Desde que o Estatuto de Roma entrou em vigor, em 2002, há 30 casos em estágio mais avançado no TPI. O próximo julgamento está marcado para começar em 5 de abril, contra um ex-comandante do Sudão Muhammad Ali Abd-Al-Rahman, acusado de 31 crimes de guerra e contra a humanidade. A Procuradoria havia pedido a prisão dele pela primeira vez em 2009, mas ele só foi preso em 2020, então o processo pôde avançar.
Muitos casos permanecem parados, já que a realização dos julgamentos depende da presença do réu, o que frequentemente depende que ele seja enviado pelo seu Estado de origem. É o caso do ex-presidente do Sudão Omar Hassan Ahmad Al Bashir. O país concordou apenas recentemente em entregá-lo. Entre outros investigados, o comandante líbio Mahmoud Busayf al-Werfalli também precisa se entregar.

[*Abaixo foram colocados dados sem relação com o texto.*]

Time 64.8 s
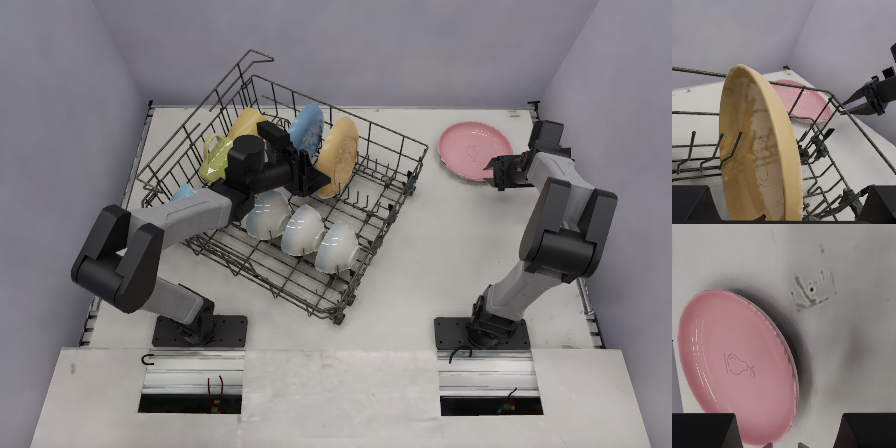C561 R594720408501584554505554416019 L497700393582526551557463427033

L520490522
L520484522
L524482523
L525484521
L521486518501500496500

“Responsabilizar as lideranças depende da quantidade de provas que se tem, por isso a Procuradoria foca em poucos casos e, ainda assim, tem dificuldades. Nesse sentido, há críticas de que após anos de investigações, o réu acabe absolvido”, afirma o advogado criminalista Rodrigo Faucz, um dos três brasileiros autorizados a representar no Tribunal.
Para citar alguns, há as acusações contra o ex-militar sudanês Bahar Idriss Abu Garda que não foram aceitas pelo Tribunal, em 2010. E em 2016 e em 2019, foram absolvidos Laurent Gbagbo e Charles Blé Goudé de acusações de crimes contra a humanidade após eleições na Costa do Marfim.